These are some nice quotes from “The Evolution of Mathematical Software”, Turing Lecture by the 2021 Turing Award winner Jack J. Dongarra, which talks about algorithm and software development in the context of ever improving hardware.
a large infrastructure of mathematical libraries […] that must be mainted, ported, and enhanced for many years to come if the value of the application codes that depend on it are to be preserved and extended. The software that encapsulates all this time, energy, and thought, routinely outlasts the hardware it was originally designed to run on.
architectures are becoming progressively more complex […]. This leaves existing software unable to make efficient use of the increased processing power.
Since Dennard Scaling ceased around 2006 due to physical limits, the push has been toward multi-core architectures. Instead of getting improved performance for “free” through hardware improvements, software had to be adapted to parallel, multi-threaded architectures.
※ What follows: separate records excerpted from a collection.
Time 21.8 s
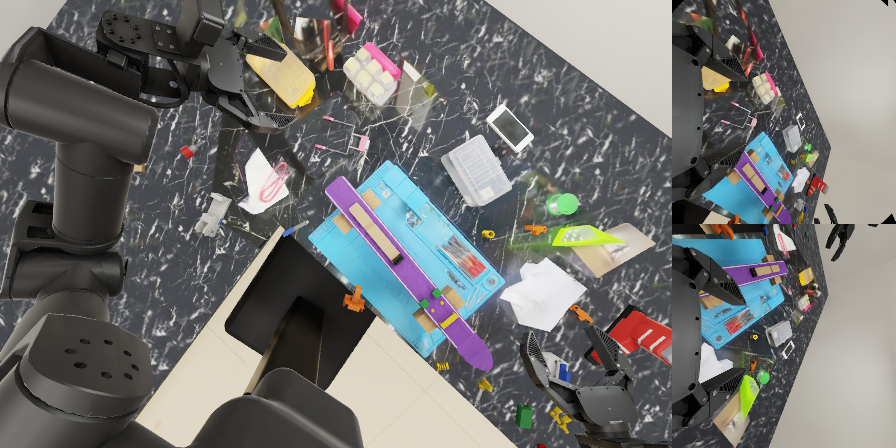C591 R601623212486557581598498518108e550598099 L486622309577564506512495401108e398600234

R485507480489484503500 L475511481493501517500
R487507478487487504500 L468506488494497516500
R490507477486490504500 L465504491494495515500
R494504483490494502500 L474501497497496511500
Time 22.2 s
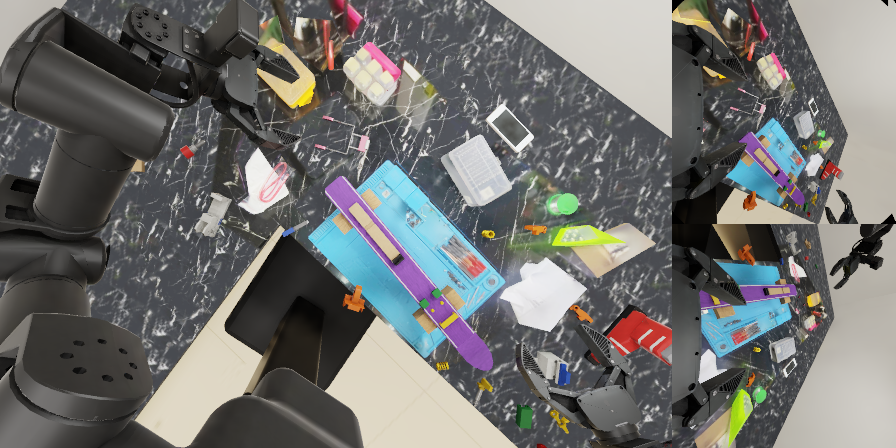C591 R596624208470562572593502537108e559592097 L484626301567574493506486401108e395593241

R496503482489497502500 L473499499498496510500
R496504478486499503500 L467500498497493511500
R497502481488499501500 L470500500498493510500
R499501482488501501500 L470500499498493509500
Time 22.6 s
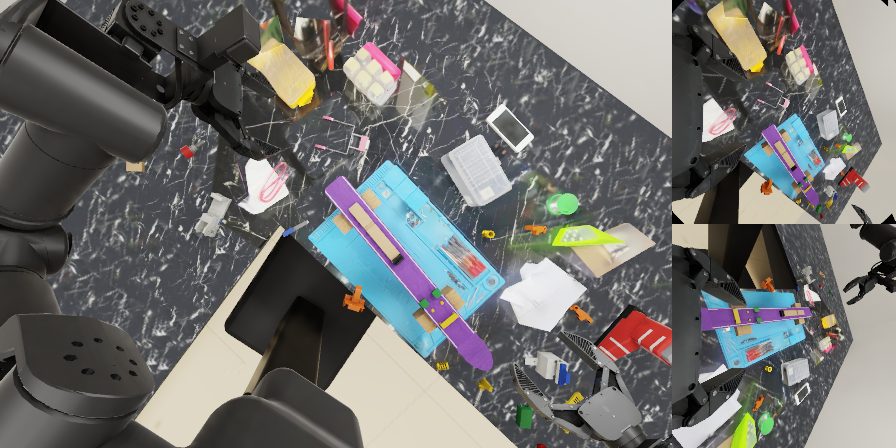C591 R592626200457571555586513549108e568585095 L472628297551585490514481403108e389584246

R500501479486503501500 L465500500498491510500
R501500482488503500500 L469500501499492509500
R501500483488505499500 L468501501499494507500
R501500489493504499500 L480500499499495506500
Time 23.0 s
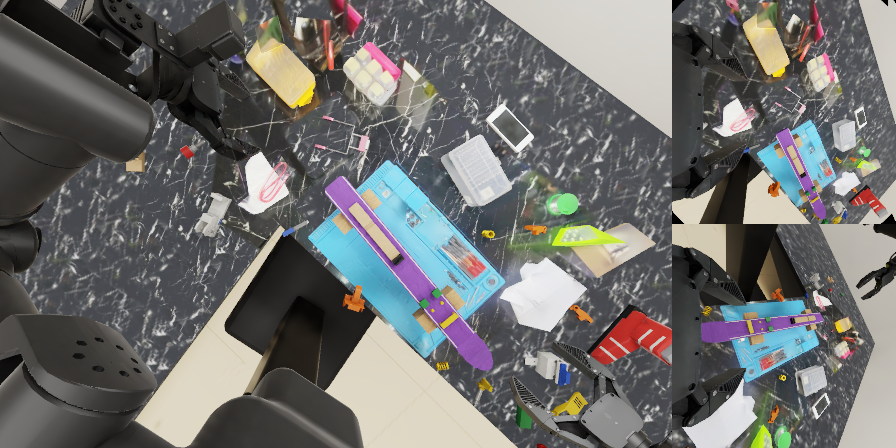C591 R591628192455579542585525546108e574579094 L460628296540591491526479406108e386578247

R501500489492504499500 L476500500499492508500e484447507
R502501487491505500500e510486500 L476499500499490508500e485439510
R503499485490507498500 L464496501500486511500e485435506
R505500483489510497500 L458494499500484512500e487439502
The compute speed, memory bandwidth, and memory latency increase at different exponential rates, leading to an increasing gap between data movement speeds and computation speeds. […] Hiding communication costs is thus becoming increasingly more difficult. Instead of just relying on hardware caches, new algorithms must be designed to minimize and hide communication, sometimes at the expense of duplicating memory and computation.
recently–as the compute-speed-to-bandwidth ratio increases–algorithms have again been reformulated as communication avoiding.
By organizing the [matrix-multiplication] computation into blocks, we provide for full reuse of data while each block is held in cache or local memory, avoiding excessive movement of data, and giving a surface-to-volume effect for the ratio of data movement to arithmetic operations, that is, \(O(n^2)\) data movement to \(O(n^3)\) arithmetic operations.
the bandwidth/compute imbalance will become even more pronounced. In such an environment, we must abandon the notion that knowing the number of operation for an algorithm is a good indicator of its ultimate performance. […] we must focus on data movement, synchronization points, and understanding of the nature of the interaction between threads and processes
we must examine the amount of data the algorithm accesses and choose one that can minimize accesses–we call this approach “communication avoiding”.
Opting for higher complexity algorithms may be preferable if the operations better fit the hardware and transfer less data across the modern memory hierarchy and on-node interconnects.